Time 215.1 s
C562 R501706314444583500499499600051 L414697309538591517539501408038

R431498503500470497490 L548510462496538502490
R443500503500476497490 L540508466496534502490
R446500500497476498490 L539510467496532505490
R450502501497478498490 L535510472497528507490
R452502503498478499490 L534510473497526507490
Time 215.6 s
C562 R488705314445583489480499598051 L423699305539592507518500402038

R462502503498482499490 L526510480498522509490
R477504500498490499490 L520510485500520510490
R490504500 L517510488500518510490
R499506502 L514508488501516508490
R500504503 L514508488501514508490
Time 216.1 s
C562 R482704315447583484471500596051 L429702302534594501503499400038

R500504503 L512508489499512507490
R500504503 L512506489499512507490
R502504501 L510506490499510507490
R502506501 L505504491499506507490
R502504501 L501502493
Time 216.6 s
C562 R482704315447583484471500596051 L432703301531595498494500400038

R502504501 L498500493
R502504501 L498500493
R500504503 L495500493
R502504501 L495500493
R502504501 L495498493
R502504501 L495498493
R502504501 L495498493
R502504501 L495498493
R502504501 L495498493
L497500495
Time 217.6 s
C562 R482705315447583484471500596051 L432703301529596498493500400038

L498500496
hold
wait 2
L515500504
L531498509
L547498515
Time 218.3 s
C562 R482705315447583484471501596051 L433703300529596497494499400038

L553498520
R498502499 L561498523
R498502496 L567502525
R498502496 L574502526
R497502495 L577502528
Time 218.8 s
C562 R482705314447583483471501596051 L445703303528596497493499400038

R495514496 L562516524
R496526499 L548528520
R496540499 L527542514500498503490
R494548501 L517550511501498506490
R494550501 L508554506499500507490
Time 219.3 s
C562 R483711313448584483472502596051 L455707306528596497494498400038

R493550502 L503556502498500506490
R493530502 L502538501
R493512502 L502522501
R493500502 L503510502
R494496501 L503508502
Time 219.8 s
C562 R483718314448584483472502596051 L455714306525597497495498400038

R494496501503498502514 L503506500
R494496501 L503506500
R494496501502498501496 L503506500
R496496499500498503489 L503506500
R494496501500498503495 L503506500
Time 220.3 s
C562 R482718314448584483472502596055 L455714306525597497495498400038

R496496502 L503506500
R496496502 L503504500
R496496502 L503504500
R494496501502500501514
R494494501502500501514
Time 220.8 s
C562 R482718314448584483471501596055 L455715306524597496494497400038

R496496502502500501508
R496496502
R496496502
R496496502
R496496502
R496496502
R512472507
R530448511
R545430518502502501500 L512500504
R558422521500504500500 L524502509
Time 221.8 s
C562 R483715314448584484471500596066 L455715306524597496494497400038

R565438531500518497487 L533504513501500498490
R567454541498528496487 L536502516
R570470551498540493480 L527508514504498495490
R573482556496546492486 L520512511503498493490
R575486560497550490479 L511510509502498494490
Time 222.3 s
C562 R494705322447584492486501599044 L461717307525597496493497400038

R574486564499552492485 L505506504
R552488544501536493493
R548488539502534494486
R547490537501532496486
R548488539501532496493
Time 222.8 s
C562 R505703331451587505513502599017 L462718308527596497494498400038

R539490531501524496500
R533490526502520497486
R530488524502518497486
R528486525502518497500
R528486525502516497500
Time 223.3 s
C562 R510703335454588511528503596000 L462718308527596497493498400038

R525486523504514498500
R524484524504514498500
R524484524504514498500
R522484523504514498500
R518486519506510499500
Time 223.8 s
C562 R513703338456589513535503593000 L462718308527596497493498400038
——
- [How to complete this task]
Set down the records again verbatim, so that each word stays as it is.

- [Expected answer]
Time 215.1 s
C562 R501706314444583500499499600051 L414697309538591517539501408038

R431498503500470497490 L548510462496538502490
R443500503500476497490 L540508466496534502490
R446500500497476498490 L539510467496532505490
R450502501497478498490 L535510472497528507490
R452502503498478499490 L534510473497526507490
Time 215.6 s
C562 R488705314445583489480499598051 L423699305539592507518500402038

R462502503498482499490 L526510480498522509490
R477504500498490499490 L520510485500520510490
R490504500 L517510488500518510490
R499506502 L514508488501516508490
R500504503 L514508488501514508490
Time 216.1 s
C562 R482704315447583484471500596051 L429702302534594501503499400038

R500504503 L512508489499512507490
R500504503 L512506489499512507490
R502504501 L510506490499510507490
R502506501 L505504491499506507490
R502504501 L501502493
Time 216.6 s
C562 R482704315447583484471500596051 L432703301531595498494500400038

R502504501 L498500493
R502504501 L498500493
R500504503 L495500493
R502504501 L495500493
R502504501 L495498493
R502504501 L495498493
R502504501 L495498493
R502504501 L495498493
R502504501 L495498493
L497500495
Time 217.6 s
C562 R482705315447583484471500596051 L432703301529596498493500400038

L498500496
hold
wait 2
L515500504
L531498509
L547498515
Time 218.3 s
C562 R482705315447583484471501596051 L433703300529596497494499400038

L553498520
R498502499 L561498523
R498502496 L567502525
R498502496 L574502526
R497502495 L577502528
Time 218.8 s
C562 R482705314447583483471501596051 L445703303528596497493499400038

R495514496 L562516524
R496526499 L548528520
R496540499 L527542514500498503490
R494548501 L517550511501498506490
R494550501 L508554506499500507490
Time 219.3 s
C562 R483711313448584483472502596051 L455707306528596497494498400038

R493550502 L503556502498500506490
R493530502 L502538501
R493512502 L502522501
R493500502 L503510502
R494496501 L503508502
Time 219.8 s
C562 R483718314448584483472502596051 L455714306525597497495498400038

R494496501503498502514 L503506500
R494496501 L503506500
R494496501502498501496 L503506500
R496496499500498503489 L503506500
R494496501500498503495 L503506500
Time 220.3 s
C562 R482718314448584483472502596055 L455714306525597497495498400038

R496496502 L503506500
R496496502 L503504500
R496496502 L503504500
R494496501502500501514
R494494501502500501514
Time 220.8 s
C562 R482718314448584483471501596055 L455715306524597496494497400038

R496496502502500501508
R496496502
R496496502
R496496502
R496496502
R496496502
R512472507
R530448511
R545430518502502501500 L512500504
R558422521500504500500 L524502509
Time 221.8 s
C562 R483715314448584484471500596066 L455715306524597496494497400038

R565438531500518497487 L533504513501500498490
R567454541498528496487 L536502516
R570470551498540493480 L527508514504498495490
R573482556496546492486 L520512511503498493490
R575486560497550490479 L511510509502498494490
Time 222.3 s
C562 R494705322447584492486501599044 L461717307525597496493497400038

R574486564499552492485 L505506504
R552488544501536493493
R548488539502534494486
R547490537501532496486
R548488539501532496493
Time 222.8 s
C562 R505703331451587505513502599017 L462718308527596497494498400038

R539490531501524496500
R533490526502520497486
R530488524502518497486
R528486525502518497500
R528486525502516497500
Time 223.3 s
C562 R510703335454588511528503596000 L462718308527596497493498400038

R525486523504514498500
R524484524504514498500
R524484524504514498500
R522484523504514498500
R518486519506510499500
Time 223.8 s
C562 R513703338456589513535503593000 L462718308527596497493498400038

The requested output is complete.